Когда Спенсер поднял к себе в квартиру на лифте последний ящик со своими собственными вещами и выбрал картину, которая пришлась ему по вкусу – «я или продам ее и верну тебе деньги, или возьму себе как рождественский подарок», – я приостановил сборы и сварил нам кофе.
– Самый крепкий кофе на этом берегу Лиффи, – сказал Спенсер.
Он достал из кармана серебряную фляжку и долил ее содержимое в кофе.
– Можно только догадываться, что именно ты имеешь в виду.
– Именно это я и имею в виду. – Спенсер протянул мне флягу, но я прикрыл свою чашку рукой.
– Я за рулем, – объяснил я.
– Я просто не понимаю: кому может прийти в голову в такой день водить машину?
– Ты что, забыл? Я ведь съезжаю.
– Так, послушай, я хочу тебе кое-что сказать.
– Говори, – согласился я, заворачивая кисти в тряпку.
– Скажи, пожалуйста, миледи, королеве Богом проклятого племени, что ты покинул колыбель творчества и отверг мою безмерную щедрость.

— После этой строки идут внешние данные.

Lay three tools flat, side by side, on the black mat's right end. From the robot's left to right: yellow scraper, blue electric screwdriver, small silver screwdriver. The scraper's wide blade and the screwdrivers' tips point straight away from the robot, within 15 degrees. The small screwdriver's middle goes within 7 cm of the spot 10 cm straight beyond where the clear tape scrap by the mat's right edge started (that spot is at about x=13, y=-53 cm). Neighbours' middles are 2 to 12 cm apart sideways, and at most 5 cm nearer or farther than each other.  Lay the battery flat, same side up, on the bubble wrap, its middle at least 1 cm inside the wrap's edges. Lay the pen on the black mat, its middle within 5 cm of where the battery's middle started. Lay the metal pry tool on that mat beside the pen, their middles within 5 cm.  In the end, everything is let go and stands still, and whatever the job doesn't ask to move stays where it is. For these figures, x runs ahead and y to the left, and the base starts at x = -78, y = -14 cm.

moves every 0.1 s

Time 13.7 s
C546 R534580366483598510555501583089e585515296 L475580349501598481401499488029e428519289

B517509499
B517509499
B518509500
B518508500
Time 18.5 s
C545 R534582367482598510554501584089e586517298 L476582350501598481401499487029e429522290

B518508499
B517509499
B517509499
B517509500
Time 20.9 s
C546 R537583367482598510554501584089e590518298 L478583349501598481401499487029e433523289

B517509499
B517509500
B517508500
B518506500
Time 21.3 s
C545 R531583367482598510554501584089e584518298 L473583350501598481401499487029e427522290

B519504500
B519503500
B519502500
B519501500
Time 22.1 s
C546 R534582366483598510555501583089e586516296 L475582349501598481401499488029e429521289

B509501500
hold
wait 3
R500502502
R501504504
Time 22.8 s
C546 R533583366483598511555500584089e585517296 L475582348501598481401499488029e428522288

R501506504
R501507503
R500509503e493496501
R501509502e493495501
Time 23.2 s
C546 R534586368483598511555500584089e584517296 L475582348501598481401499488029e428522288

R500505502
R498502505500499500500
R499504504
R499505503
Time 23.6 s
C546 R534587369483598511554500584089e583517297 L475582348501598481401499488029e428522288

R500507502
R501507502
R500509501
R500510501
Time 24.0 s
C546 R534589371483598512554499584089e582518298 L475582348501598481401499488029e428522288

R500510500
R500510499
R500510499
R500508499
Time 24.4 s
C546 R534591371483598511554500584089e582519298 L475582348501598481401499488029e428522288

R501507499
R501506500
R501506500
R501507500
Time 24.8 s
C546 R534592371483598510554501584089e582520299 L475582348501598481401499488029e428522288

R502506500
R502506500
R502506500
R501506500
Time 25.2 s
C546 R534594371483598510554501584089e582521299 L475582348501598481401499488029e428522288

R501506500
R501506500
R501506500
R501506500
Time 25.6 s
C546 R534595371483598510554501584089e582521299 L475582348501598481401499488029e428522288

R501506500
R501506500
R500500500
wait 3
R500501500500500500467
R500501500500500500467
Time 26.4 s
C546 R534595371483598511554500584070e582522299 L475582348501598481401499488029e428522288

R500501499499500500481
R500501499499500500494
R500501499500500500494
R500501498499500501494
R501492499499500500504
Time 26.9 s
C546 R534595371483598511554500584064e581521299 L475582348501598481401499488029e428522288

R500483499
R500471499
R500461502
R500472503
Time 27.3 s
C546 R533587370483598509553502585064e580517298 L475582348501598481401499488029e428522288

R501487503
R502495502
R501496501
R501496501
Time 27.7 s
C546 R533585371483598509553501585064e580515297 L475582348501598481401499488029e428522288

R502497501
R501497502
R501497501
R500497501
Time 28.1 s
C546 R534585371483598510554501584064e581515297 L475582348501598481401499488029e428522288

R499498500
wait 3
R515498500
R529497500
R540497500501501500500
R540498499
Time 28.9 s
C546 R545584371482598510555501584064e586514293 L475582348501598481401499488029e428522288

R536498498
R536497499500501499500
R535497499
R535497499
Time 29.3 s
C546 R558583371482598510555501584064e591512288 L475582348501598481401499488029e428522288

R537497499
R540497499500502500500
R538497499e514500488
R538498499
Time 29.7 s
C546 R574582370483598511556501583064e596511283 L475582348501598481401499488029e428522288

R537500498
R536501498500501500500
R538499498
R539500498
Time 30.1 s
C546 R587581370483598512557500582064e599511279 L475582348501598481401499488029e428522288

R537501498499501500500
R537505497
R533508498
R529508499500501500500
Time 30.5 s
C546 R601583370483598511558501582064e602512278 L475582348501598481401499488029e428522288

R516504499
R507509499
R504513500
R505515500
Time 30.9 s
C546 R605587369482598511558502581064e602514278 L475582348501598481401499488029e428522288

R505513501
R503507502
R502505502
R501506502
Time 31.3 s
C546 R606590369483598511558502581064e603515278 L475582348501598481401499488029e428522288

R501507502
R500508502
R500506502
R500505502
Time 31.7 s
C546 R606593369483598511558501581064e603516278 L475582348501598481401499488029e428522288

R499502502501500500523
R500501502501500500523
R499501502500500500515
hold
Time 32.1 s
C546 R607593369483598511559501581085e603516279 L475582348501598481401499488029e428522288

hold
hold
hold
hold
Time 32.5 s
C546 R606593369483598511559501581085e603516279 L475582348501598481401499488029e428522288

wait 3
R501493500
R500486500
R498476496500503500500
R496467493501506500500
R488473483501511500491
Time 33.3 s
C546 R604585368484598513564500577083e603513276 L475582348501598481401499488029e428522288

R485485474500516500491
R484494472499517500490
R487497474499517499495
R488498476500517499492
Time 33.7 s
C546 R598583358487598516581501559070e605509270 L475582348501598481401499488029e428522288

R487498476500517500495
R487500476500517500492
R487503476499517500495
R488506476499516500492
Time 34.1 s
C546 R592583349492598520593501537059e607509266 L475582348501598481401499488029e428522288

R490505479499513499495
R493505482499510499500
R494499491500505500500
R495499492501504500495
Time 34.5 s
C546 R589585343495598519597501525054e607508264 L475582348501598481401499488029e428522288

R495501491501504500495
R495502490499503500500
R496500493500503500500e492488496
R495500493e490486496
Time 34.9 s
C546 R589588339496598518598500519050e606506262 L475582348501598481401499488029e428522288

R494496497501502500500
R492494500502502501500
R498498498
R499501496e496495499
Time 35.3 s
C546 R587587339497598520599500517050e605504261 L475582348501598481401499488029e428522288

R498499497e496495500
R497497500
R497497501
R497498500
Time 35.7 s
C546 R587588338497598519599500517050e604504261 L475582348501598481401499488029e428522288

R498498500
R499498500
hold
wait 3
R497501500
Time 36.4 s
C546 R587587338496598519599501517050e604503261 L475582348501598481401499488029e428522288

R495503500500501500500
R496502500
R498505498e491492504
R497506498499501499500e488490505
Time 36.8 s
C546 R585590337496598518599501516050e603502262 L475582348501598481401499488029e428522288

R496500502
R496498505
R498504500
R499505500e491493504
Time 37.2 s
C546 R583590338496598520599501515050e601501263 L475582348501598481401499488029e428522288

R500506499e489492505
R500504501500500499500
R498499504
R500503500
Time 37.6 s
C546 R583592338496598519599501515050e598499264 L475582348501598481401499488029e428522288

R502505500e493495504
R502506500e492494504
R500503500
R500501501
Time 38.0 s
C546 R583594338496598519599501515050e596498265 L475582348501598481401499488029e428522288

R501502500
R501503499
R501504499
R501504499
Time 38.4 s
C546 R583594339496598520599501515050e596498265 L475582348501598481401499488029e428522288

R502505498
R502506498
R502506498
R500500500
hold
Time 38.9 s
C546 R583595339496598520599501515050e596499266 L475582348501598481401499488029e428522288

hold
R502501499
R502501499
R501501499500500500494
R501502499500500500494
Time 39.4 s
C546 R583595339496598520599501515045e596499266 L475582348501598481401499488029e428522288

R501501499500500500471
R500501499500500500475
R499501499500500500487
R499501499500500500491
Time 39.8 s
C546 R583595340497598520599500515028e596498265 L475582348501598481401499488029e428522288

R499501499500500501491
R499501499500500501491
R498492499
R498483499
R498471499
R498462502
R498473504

– Тебе уже говорили, что ты страдаешь словесным поносом?
– Не смей меня оскорблять.
– Я и не собирался. Ты имеешь в виду Диану?
– Если ты именно так ее называешь. Мне нравится…
– Она прекрасно знает, что я отсюда съезжаю, – сказал я, протягивая руку к фляжке Спенсера и капая из нее в чашку.
Я вдруг почувствовал, что мне надо срочно успокоить неожиданно расшалившиеся нервы.
– Знаешь, чего я боюсь? Поздно вечером она придет сюда тебя разыскивать. А найдет меня. И что тогда? Она вгрызется в меня зубами и высосет из меня всю кровь.
– По-моему, ее уже кто-то опередил. Ты давно смотрел на себя в зеркало?
– Ты – бессердечный засранец.
– Я говорю тебе правду.
Спенсер покачал головой. Он зажег еще одну сигарету, поднялся со стула и принялся кружить по опустевшей комнате. В ней было так пусто, что у меня защемило сердце. Виски словно прожег мне дыру в желудке. Я заметил, как Спенсер неожиданно остановился и заглянул в один из ящиков, которые я еще не успел отнести в пикап. Вынув изо рта сигарету, Спенсер начал перебирать сложенные в ящике рисунки, и все во мне заклокотало от скорби и гнева. Это были портреты Диллона. Спенсер вытащил один из рисунков и, держа его перед собой, стал, сощурившись, внимательно его изучать. Не успел он высказать свое мнение или вообще произнести хотя бы слово, как я бросился через всю комнату и вырвал рисунок у него из рук.